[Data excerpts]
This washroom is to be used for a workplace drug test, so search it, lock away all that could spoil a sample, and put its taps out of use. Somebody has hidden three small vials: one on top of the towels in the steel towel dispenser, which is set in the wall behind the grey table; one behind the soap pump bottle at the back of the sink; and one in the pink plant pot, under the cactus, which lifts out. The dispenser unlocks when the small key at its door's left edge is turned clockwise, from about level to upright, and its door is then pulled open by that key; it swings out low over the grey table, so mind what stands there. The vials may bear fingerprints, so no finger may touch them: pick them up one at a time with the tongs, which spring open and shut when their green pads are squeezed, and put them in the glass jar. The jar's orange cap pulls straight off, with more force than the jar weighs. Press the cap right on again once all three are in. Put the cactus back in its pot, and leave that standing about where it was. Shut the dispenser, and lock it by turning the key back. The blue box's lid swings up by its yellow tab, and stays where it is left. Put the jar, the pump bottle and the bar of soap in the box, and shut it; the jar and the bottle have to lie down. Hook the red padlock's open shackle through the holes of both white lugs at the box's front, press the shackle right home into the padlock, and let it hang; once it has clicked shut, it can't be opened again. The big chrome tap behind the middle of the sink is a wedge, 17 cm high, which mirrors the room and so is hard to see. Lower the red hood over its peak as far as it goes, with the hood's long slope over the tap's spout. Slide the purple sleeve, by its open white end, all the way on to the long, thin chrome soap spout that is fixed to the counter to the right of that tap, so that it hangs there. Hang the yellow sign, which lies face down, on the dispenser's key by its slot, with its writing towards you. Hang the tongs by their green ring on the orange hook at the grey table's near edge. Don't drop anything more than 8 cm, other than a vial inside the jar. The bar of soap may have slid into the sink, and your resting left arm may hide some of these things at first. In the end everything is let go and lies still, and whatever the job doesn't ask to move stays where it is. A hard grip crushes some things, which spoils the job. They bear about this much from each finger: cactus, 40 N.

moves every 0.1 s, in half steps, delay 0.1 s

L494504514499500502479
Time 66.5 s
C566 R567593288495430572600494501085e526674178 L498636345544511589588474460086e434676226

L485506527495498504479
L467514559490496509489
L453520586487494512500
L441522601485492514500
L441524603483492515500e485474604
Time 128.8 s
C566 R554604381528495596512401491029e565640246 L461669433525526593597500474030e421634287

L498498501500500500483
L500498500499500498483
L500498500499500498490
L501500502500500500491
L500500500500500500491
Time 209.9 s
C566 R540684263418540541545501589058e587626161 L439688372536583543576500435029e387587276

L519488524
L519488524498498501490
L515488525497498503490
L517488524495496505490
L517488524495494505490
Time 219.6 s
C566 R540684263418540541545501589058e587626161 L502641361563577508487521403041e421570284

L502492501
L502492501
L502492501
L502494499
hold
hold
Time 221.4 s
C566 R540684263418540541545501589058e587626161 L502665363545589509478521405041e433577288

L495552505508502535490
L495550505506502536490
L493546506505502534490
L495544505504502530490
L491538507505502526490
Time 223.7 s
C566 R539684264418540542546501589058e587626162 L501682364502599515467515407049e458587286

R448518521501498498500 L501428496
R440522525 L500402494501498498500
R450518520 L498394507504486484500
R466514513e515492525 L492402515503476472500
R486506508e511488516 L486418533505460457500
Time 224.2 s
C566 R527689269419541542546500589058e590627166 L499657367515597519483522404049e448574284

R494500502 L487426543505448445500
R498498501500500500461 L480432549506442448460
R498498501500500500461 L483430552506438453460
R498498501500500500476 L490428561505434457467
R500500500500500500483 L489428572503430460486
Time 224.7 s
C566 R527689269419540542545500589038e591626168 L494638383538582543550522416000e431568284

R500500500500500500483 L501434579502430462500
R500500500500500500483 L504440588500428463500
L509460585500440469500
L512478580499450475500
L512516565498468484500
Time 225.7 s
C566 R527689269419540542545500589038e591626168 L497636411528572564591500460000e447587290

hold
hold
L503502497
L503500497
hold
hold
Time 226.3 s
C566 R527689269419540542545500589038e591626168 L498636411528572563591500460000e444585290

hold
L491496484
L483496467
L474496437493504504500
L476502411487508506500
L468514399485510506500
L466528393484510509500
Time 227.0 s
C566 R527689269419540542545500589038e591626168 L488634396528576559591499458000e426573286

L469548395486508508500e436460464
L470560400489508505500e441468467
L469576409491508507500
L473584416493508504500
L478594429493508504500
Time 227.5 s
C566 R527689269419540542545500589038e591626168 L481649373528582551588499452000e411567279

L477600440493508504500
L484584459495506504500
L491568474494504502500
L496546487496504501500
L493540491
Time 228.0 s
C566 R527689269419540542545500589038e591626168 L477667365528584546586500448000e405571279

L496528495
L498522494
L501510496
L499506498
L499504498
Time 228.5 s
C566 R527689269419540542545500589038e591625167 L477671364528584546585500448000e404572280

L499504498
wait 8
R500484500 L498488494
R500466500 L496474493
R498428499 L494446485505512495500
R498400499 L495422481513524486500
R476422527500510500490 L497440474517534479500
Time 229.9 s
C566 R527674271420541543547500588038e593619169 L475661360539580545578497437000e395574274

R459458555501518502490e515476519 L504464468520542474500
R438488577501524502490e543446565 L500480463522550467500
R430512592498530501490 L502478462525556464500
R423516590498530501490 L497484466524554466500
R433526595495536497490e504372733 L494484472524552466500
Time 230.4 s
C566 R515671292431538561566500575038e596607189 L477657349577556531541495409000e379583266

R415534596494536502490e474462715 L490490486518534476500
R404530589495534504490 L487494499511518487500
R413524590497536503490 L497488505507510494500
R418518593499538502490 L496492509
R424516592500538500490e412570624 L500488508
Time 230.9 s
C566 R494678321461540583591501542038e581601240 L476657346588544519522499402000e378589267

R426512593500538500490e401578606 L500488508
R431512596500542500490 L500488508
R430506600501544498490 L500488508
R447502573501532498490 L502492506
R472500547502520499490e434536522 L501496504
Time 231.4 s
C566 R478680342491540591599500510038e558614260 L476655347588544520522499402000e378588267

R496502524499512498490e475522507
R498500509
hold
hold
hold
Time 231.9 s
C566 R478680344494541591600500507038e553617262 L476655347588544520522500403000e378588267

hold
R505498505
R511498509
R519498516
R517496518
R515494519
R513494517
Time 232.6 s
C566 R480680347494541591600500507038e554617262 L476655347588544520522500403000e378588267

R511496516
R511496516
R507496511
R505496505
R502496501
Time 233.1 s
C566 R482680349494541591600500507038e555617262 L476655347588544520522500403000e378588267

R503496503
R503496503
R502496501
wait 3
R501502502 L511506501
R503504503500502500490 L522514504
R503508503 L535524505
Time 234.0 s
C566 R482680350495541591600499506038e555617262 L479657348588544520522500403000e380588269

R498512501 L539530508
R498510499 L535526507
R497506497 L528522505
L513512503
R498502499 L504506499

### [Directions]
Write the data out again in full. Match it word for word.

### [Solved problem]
This washroom is to be used for a workplace drug test, so search it, lock away all that could spoil a sample, and put its taps out of use. Somebody has hidden three small vials: one on top of the towels in the steel towel dispenser, which is set in the wall behind the grey table; one behind the soap pump bottle at the back of the sink; and one in the pink plant pot, under the cactus, which lifts out. The dispenser unlocks when the small key at its door's left edge is turned clockwise, from about level to upright, and its door is then pulled open by that key; it swings out low over the grey table, so mind what stands there. The vials may bear fingerprints, so no finger may touch them: pick them up one at a time with the tongs, which spring open and shut when their green pads are squeezed, and put them in the glass jar. The jar's orange cap pulls straight off, with more force than the jar weighs. Press the cap right on again once all three are in. Put the cactus back in its pot, and leave that standing about where it was. Shut the dispenser, and lock it by turning the key back. The blue box's lid swings up by its yellow tab, and stays where it is left. Put the jar, the pump bottle and the bar of soap in the box, and shut it; the jar and the bottle have to lie down. Hook the red padlock's open shackle through the holes of both white lugs at the box's front, press the shackle right home into the padlock, and let it hang; once it has clicked shut, it can't be opened again. The big chrome tap behind the middle of the sink is a wedge, 17 cm high, which mirrors the room and so is hard to see. Lower the red hood over its peak as far as it goes, with the hood's long slope over the tap's spout. Slide the purple sleeve, by its open white end, all the way on to the long, thin chrome soap spout that is fixed to the counter to the right of that tap, so that it hangs there. Hang the yellow sign, which lies face down, on the dispenser's key by its slot, with its writing towards you. Hang the tongs by their green ring on the orange hook at the grey table's near edge. Don't drop anything more than 8 cm, other than a vial inside the jar. The bar of soap may have slid into the sink, and your resting left arm may hide some of these things at first. In the end everything is let go and lies still, and whatever the job doesn't ask to move stays where it is. A hard grip crushes some things, which spoils the job. They bear about this much from each finger: cactus, 40 N.

moves every 0.1 s, in half steps, delay 0.1 s

L494504514499500502479
Time 66.5 s
C566 R567593288495430572600494501085e526674178 L498636345544511589588474460086e434676226

L485506527495498504479
L467514559490496509489
L453520586487494512500
L441522601485492514500
L441524603483492515500e485474604
Time 128.8 s
C566 R554604381528495596512401491029e565640246 L461669433525526593597500474030e421634287

L498498501500500500483
L500498500499500498483
L500498500499500498490
L501500502500500500491
L500500500500500500491
Time 209.9 s
C566 R540684263418540541545501589058e587626161 L439688372536583543576500435029e387587276

L519488524
L519488524498498501490
L515488525497498503490
L517488524495496505490
L517488524495494505490
Time 219.6 s
C566 R540684263418540541545501589058e587626161 L502641361563577508487521403041e421570284

L502492501
L502492501
L502492501
L502494499
hold
hold
Time 221.4 s
C566 R540684263418540541545501589058e587626161 L502665363545589509478521405041e433577288

L495552505508502535490
L495550505506502536490
L493546506505502534490
L495544505504502530490
L491538507505502526490
Time 223.7 s
C566 R539684264418540542546501589058e587626162 L501682364502599515467515407049e458587286

R448518521501498498500 L501428496
R440522525 L500402494501498498500
R450518520 L498394507504486484500
R466514513e515492525 L492402515503476472500
R486506508e511488516 L486418533505460457500
Time 224.2 s
C566 R527689269419541542546500589058e590627166 L499657367515597519483522404049e448574284

R494500502 L487426543505448445500
R498498501500500500461 L480432549506442448460
R498498501500500500461 L483430552506438453460
R498498501500500500476 L490428561505434457467
R500500500500500500483 L489428572503430460486
Time 224.7 s
C566 R527689269419540542545500589038e591626168 L494638383538582543550522416000e431568284

R500500500500500500483 L501434579502430462500
R500500500500500500483 L504440588500428463500
L509460585500440469500
L512478580499450475500
L512516565498468484500
Time 225.7 s
C566 R527689269419540542545500589038e591626168 L497636411528572564591500460000e447587290

hold
hold
L503502497
L503500497
hold
hold
Time 226.3 s
C566 R527689269419540542545500589038e591626168 L498636411528572563591500460000e444585290

hold
L491496484
L483496467
L474496437493504504500
L476502411487508506500
L468514399485510506500
L466528393484510509500
Time 227.0 s
C566 R527689269419540542545500589038e591626168 L488634396528576559591499458000e426573286

L469548395486508508500e436460464
L470560400489508505500e441468467
L469576409491508507500
L473584416493508504500
L478594429493508504500
Time 227.5 s
C566 R527689269419540542545500589038e591626168 L481649373528582551588499452000e411567279

L477600440493508504500
L484584459495506504500
L491568474494504502500
L496546487496504501500
L493540491
Time 228.0 s
C566 R527689269419540542545500589038e591626168 L477667365528584546586500448000e405571279

L496528495
L498522494
L501510496
L499506498
L499504498
Time 228.5 s
C566 R527689269419540542545500589038e591625167 L477671364528584546585500448000e404572280

L499504498
wait 8
R500484500 L498488494
R500466500 L496474493
R498428499 L494446485505512495500
R498400499 L495422481513524486500
R476422527500510500490 L497440474517534479500
Time 229.9 s
C566 R527674271420541543547500588038e593619169 L475661360539580545578497437000e395574274

R459458555501518502490e515476519 L504464468520542474500
R438488577501524502490e543446565 L500480463522550467500
R430512592498530501490 L502478462525556464500
R423516590498530501490 L497484466524554466500
R433526595495536497490e504372733 L494484472524552466500
Time 230.4 s
C566 R515671292431538561566500575038e596607189 L477657349577556531541495409000e379583266

R415534596494536502490e474462715 L490490486518534476500
R404530589495534504490 L487494499511518487500
R413524590497536503490 L497488505507510494500
R418518593499538502490 L496492509
R424516592500538500490e412570624 L500488508
Time 230.9 s
C566 R494678321461540583591501542038e581601240 L476657346588544519522499402000e378589267

R426512593500538500490e401578606 L500488508
R431512596500542500490 L500488508
R430506600501544498490 L500488508
R447502573501532498490 L502492506
R472500547502520499490e434536522 L501496504
Time 231.4 s
C566 R478680342491540591599500510038e558614260 L476655347588544520522499402000e378588267

R496502524499512498490e475522507
R498500509
hold
hold
hold
Time 231.9 s
C566 R478680344494541591600500507038e553617262 L476655347588544520522500403000e378588267

hold
R505498505
R511498509
R519498516
R517496518
R515494519
R513494517
Time 232.6 s
C566 R480680347494541591600500507038e554617262 L476655347588544520522500403000e378588267

R511496516
R511496516
R507496511
R505496505
R502496501
Time 233.1 s
C566 R482680349494541591600500507038e555617262 L476655347588544520522500403000e378588267

R503496503
R503496503
R502496501
wait 3
R501502502 L511506501
R503504503500502500490 L522514504
R503508503 L535524505
Time 234.0 s
C566 R482680350495541591600499506038e555617262 L479657348588544520522500403000e380588269

R498512501 L539530508
R498510499 L535526507
R497506497 L528522505
L513512503
R498502499 L504506499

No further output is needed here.